Он бросился по лестнице вниз, хотя рядом был лифт, и даже не удивился, когда в холле, навстречу ему из дверей вышел врач. Он словно ждал здесь Валерия.
— Вы уже уходите?
— Да! — Валерий натягивал на себя пальто, не выпуская из рук цветов. Несколько гвоздик при этом сломались, повисли на стеблях.
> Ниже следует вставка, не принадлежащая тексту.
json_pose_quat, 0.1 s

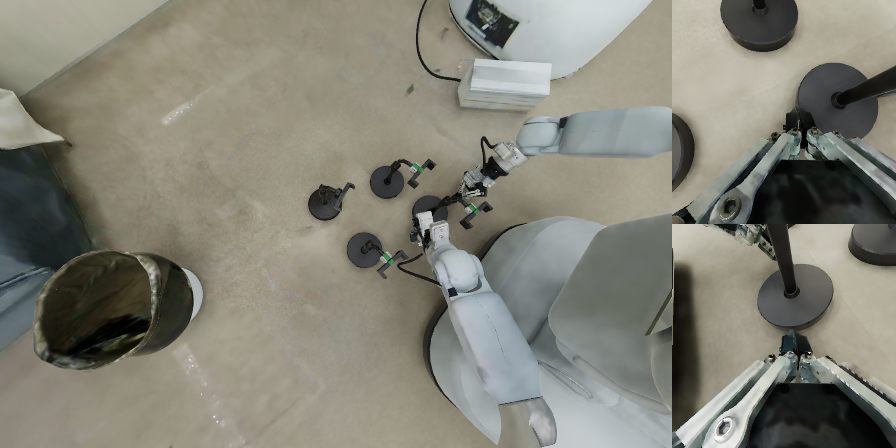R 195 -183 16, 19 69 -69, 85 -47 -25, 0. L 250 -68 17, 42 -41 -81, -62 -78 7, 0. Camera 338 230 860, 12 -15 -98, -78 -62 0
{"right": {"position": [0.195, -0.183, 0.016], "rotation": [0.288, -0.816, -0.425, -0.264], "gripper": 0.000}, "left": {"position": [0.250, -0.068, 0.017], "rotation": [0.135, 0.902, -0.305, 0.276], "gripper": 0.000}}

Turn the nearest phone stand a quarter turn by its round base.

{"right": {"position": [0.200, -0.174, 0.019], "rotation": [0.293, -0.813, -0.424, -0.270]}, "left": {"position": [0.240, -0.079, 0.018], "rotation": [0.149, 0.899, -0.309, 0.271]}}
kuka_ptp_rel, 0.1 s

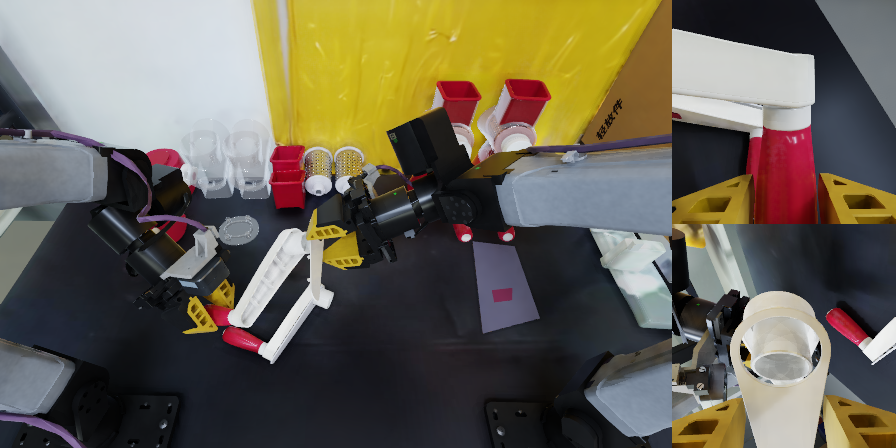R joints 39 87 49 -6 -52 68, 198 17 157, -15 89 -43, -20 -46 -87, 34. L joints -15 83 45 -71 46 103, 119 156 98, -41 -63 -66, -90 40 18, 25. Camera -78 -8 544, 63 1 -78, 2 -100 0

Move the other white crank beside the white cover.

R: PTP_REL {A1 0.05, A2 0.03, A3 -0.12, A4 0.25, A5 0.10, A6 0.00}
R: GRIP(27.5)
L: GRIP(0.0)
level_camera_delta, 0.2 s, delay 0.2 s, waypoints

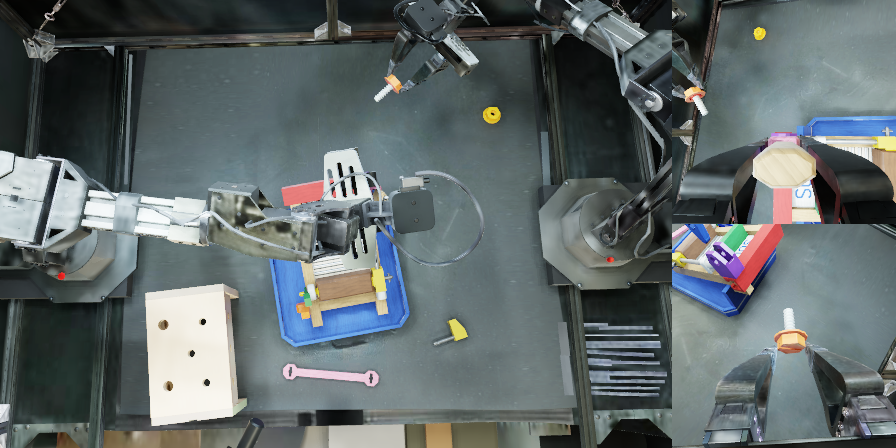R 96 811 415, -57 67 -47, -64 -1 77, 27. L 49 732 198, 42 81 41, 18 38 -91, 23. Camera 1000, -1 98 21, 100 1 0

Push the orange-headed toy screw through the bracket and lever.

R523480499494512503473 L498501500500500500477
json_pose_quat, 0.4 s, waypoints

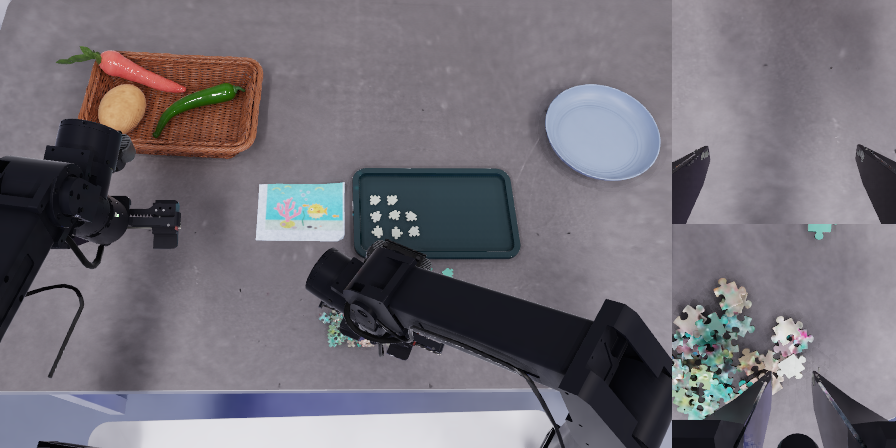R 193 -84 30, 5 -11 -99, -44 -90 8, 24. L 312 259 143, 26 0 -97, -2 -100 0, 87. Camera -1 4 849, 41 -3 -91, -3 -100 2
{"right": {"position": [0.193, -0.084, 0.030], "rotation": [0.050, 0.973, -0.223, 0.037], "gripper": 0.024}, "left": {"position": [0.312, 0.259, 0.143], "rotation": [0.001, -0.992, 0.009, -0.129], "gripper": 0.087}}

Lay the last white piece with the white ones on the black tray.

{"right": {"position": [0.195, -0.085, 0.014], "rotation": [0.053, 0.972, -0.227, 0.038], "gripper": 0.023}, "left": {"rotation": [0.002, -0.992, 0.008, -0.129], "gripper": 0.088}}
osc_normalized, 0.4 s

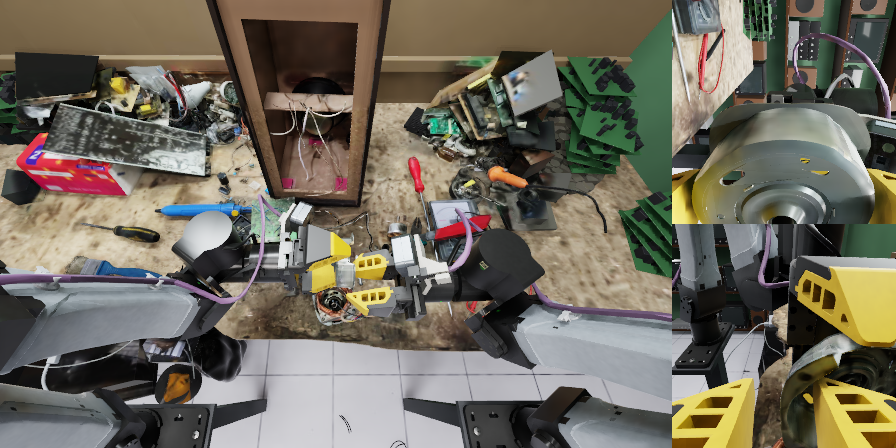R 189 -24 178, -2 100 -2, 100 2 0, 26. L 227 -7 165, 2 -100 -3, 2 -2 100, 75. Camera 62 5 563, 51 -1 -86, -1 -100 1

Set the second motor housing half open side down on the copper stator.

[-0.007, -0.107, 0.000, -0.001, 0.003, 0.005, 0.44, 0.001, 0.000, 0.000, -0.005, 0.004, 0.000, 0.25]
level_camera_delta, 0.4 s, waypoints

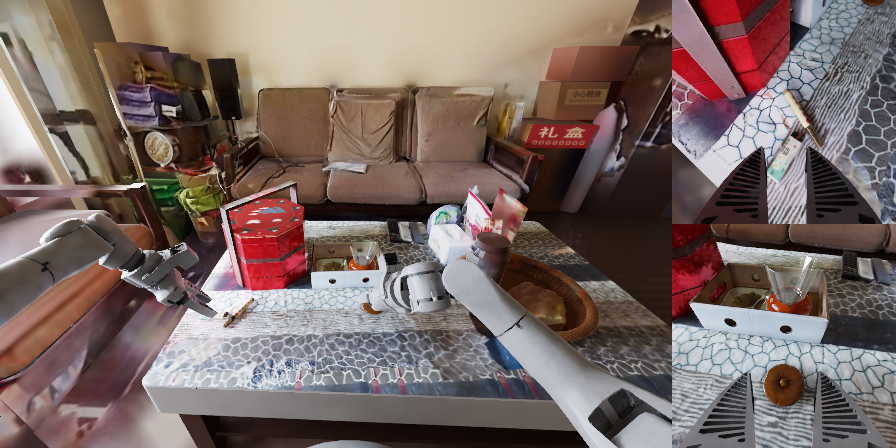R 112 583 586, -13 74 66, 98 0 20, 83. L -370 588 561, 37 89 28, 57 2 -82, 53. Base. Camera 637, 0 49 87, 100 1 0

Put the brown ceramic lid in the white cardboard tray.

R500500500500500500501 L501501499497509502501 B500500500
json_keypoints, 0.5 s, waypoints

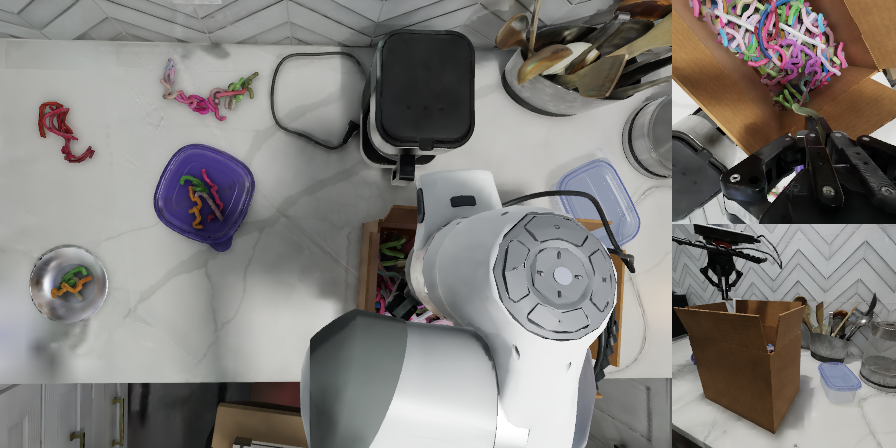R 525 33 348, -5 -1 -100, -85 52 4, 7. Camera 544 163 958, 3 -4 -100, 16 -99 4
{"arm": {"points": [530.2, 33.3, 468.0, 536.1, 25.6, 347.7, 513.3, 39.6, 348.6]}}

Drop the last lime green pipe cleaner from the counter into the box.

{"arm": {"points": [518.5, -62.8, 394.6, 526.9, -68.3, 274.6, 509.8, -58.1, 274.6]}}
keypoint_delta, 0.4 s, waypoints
— Очень жаль. Я вам говорил, что не нужно ходить, ведь вы настояли! Как вы не подумали…
— А вы думайте о себе! — дерзко бросил Валерий и вышел на улицу.
И вот Горбов сидит перед Лизой, ее лечащий врач, много думавший, взрослый совсем человек, и не знает, что нужно ответить на горькую исповедь. Сколько ликов у равнодушия, — и холодность, и смешливость, и внешняя вежливость, сколько масок, личин, сколько горя приносит оно человеку, то прямо, то косвенно, завлекая, обманывая, подавая надежду и тут же лишая ее, оставаясь вовеки веков неустойчивым и неверным, лишенным основы. Кажется, ты идешь по земле, а шагни подоверчивей — и нога оступается прямо в болото, в чуть прикрытую травкой трясину, в гнилье.
— Перед самой моей болезнью я видела его на углу, на бульваре. Он с какой-то девчонкой целовался. От меня — пошел к ней!..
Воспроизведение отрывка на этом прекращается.